ARD-Urgestein Rudi Michel (79) über die Ideen der Öffentlich-Rechtlichen im Kampf gegen den Fußballrechteinhaber Leo Kirch, seine größten Fehler und seit 1966 nicht enden wollende Diskussionen

taz: Herr Michel, ab heute gibt’s die Bundesliga im Fernsehen erst ab 20.15 Uhr. Ist das der letzte Schritt zur Show?

Rudi Michel: Nein, das glaube ich nicht. Man hat den Fußball ja nicht in erster Linie wegen der Showeffekte auf diesen Sendeplatz gesetzt, sondern weil das Bezahlfernsehen von Herrn Kirch nicht auf die Beine kommt.

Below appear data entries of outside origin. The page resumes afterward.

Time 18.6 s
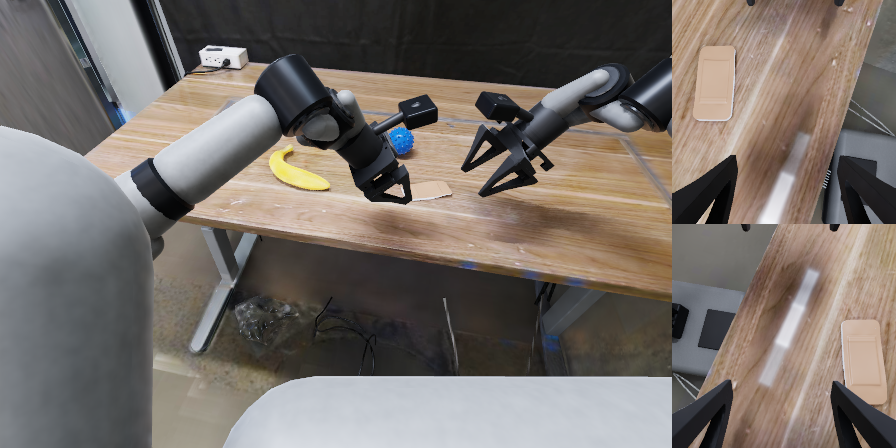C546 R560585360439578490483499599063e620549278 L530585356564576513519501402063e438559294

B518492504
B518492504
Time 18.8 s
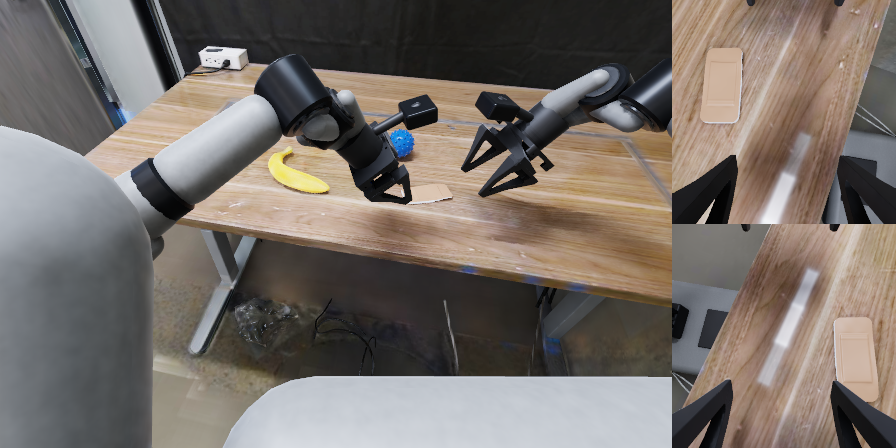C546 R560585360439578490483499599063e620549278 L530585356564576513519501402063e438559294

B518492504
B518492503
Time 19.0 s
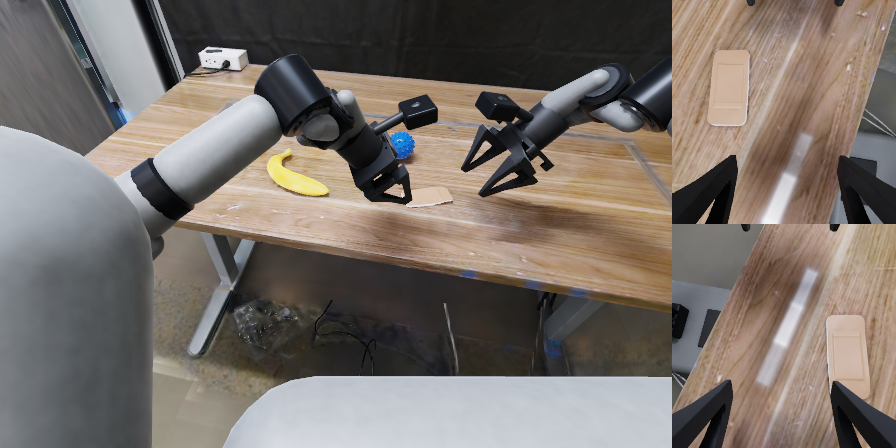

Kirch ist ja mit der „ran“-Sendung nicht auf 20.15 Uhr gegangen, weil er anderen Sendern Konkurrenz machen möchte, sondern er kalkuliert mit der Verärgerung der Fans und hofft, dass sie deswegen einen Decoder für sein Bezahlfernsehen kaufen.

Und? Wird der Fan loslassen, oder wird er zahlen, um sich die Spiele live bei Kirch anschauen zu können?

Das ist für mich fast schon eine gesellschaftspolitische Frage: Ob die Menschen das mit sich machen lassen und ob Kirch mit diesem Mittel von 2,3 Millionen Abonnenten wirklich auf 3 Millionenkommt. Wenn er bei 2,5 Millionen stecken bleibt, geht er von ganz alleine wieder von diesem Sendeplatz runter.

Die Öffentlich-Rechtlichen haben erwogen, Standfotos zu zeigen und dazu einen Reporter sprechen zu lassen. Wäre so etwas mit dem Sportchef Rudi Michel denkbar gewesen?

Das wäre weder unter mir denkbar gewesen, noch ist es heute denkbar. Wenn der federführende Intendant der ARD glaubt, er kann einfach Radioreportagen im Fernsehen senden, dann irrt er. Das geht nicht einfach so, schon weil die Radiorechtefrage in die Frage der Fernsehlizenz involviert ist. Es ist auch eine Frage des Hausrechts – und auf dieses wird der DFB unter Umständen pochen, in dem er zum Beispiel sagt: Wir haben das Hausrecht, und es ist keineswegs selbstverständlich, dass ihr einfach so ins Stadion und senden dürft.

Ist die Idee wenigstens kreativ?

Es ist eine völlig absurde Idee, Kasperletheater. Da könnte ich mich kranklachen drüber. Es ist der Versuch etwas zu retten, was nicht mehr zu retten ist. Die Öffentlich-Rechtlichen können nur wieder ins Fußballgeschäft reinkommen, wenn Kirch kaputt geht.

Was stört Sie bei TV-Übertragungen?

Sie wollen jetzt natürlich hören, das mich der Kommentar am meisten stört, wegen des nicht enden wollenden Wortschwalls. Es gibt heute keine Kommentatoren mehr, die schweigen können.

Keine?

Außer Marcel Reif und Bela Rethy. Wenn ich mir ein Spiel im Fernsehen anschaue, schalte ich immer erst ein, wenn das Spiel auch wirklich anfängt, und in der Pause schalte ich für eine Viertelstunde ab. Genauso mache ich es auch am Spielende, auch da schalte ich sofort ab, es sei denn Netzer und Delling analysieren. Mehr noch aber als all die Dauerredner stört mich die Bildregie.

Warum?

Das Bild wird heute zerstückelt und zerhackt, die Großaufnahme dominiert, bestimmte Szenen werden pausenlos wiederholt. Man gewinnt keinen Überblick mehr über das Spiel, über das große Ganze. Und mit jeder Kamera, die mehr eingesetzt wird, steigt der Unterhaltungs- und sinkt der Informationswert. Es gibt längst einen erheblichen Unterschied zwischen der Fernsehwirklichkeit und der Realität im Stadion.

Welches Ihrer Spiele haben Sie noch am besten in Erinnerung?

Den größten Nachhall hat immer noch das WM-Finale 1966 mit diesem dritten Tor.

Das wird jetzt wieder Diskussionen geben.

Stellen Sie sich mal vor: Diesen Satz habe ich damals tatsächlich gesagt. Nur habe ich nie im Leben daran gedacht, dass die Diskussionen endlos sein würden und dass wir heute immer noch darüber reden.

Welcher Fehler ärgert Sie?

Dass ich dem Vogts 1974 im WM-Finale die Elfmeterverschuldung zugeschrieben habe. Und dass ich später die Schwalbe von Hölzenbein nicht erkannt habe. Das geht mir nicht aus dem Kopf.